Nothing at all for the time being. Trump’s import duties make goods that go to America more expensive, they do nothing with the goods that are produced and consumed elsewhere in the world.
This becomes different if countries take reimbursement measures. If the EU starts to introduce counter -duties on American products in response to Trumps taxes, they will become more expensive here. Then European consumers could also notice something.
Europe knows this and therefore tries to formulate a careful response with minimal damage to its own citizens. For example, the EU is considering measures that the consumer does not immediately take, such as being bothering Big Tech and large American banks. For the first package of countermeasures (after the levies on aluminum and steel), for example, taxes were chosen on American products for which European consumers can easily find an alternative (such as jeans) or which are only purchased by a small group of enthusiasts (Harley Davidson engines). Of the proposed American products on which European taxes can occur, soy with an import value of 2 billion euros is greatest in size. But that soy can easily be removed from countries as Brazil and disappears mainly in animal feed.

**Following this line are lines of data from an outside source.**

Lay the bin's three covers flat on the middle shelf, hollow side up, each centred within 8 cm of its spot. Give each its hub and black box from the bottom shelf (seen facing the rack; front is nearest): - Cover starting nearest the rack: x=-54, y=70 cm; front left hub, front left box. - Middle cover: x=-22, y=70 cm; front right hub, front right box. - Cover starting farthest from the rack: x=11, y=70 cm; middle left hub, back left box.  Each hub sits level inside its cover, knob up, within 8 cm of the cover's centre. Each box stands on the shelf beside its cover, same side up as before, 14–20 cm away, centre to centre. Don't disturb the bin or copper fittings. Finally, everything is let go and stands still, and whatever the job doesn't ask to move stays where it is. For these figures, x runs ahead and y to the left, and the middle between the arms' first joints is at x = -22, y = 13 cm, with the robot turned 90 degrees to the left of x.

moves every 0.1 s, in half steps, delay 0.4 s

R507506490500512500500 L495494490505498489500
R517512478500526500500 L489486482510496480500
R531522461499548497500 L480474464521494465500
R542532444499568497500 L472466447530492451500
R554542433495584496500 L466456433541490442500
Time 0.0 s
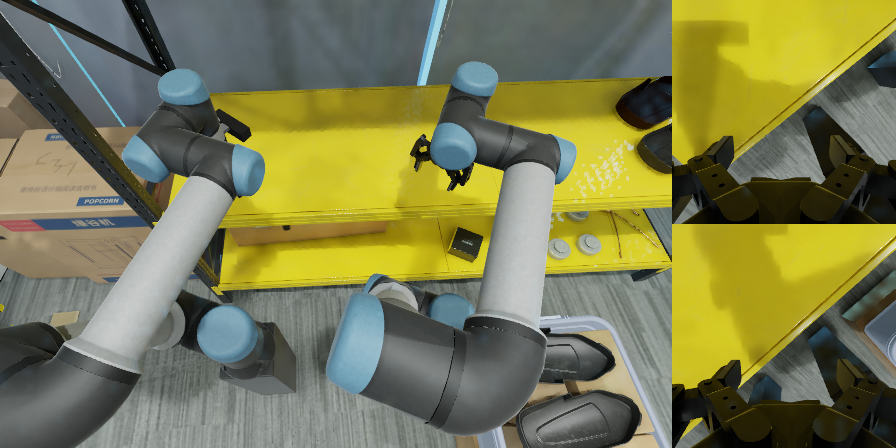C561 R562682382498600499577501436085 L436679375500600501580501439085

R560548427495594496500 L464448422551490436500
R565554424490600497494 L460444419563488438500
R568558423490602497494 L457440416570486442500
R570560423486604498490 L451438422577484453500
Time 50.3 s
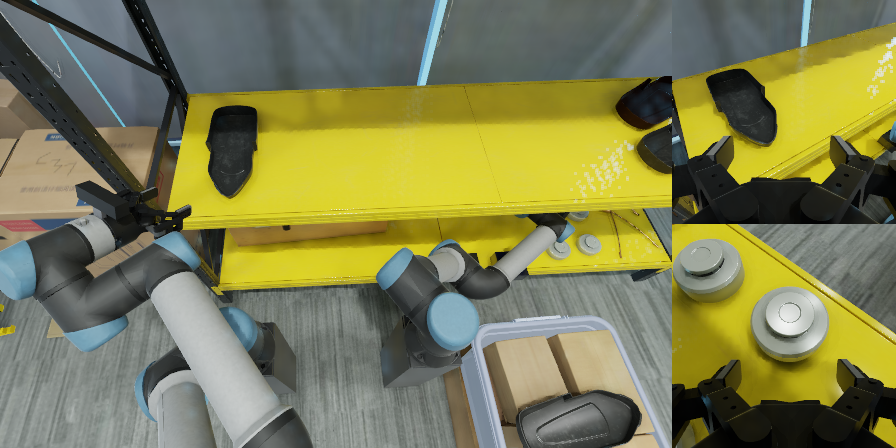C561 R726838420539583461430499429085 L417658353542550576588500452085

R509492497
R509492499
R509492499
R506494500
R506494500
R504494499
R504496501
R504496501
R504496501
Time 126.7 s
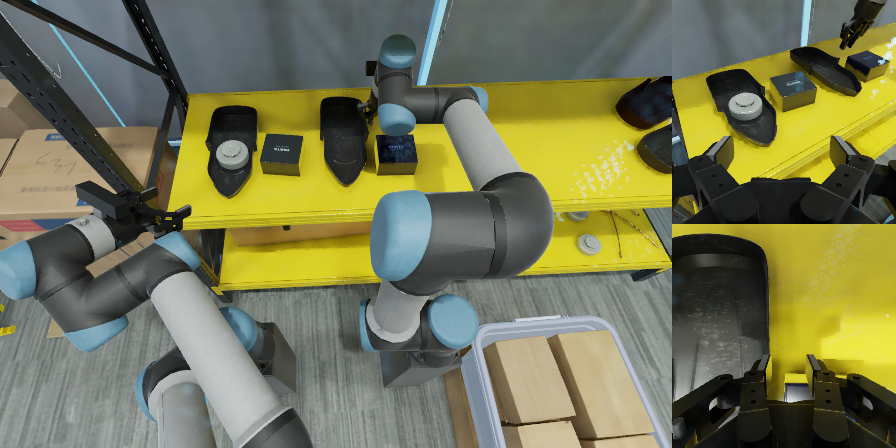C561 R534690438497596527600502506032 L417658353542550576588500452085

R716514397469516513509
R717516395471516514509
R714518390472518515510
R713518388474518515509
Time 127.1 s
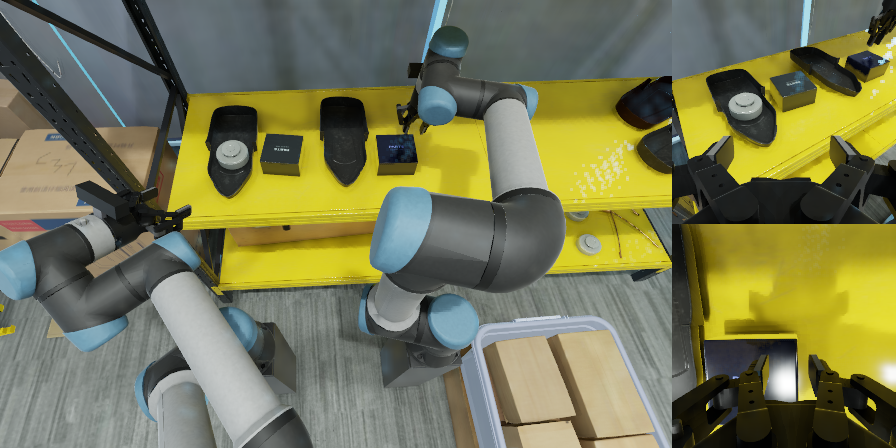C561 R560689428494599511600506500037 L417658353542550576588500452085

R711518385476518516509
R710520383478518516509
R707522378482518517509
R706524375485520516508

There is another route through which European and other consumers can notice something of the American taxes: moving trade routes. If it is no longer attractive for China to export products to America, that country can choose to drop them off in Europe. This leads to oversupply compared to the current situation and can therefore entail price reductions. This dumping of products is initially good for consumers (lower prices) but can ultimately push European producers from the market, with all the adverse economic consequences that this is (less activity, more unemployment, lower economic growth).
This has already happened with, for example, solar panels: it was no longer allowed to deliver China to the US, after which the European market was flooded with cheap Chinese panels. European panel builders could not compete with that and many went bankrupt.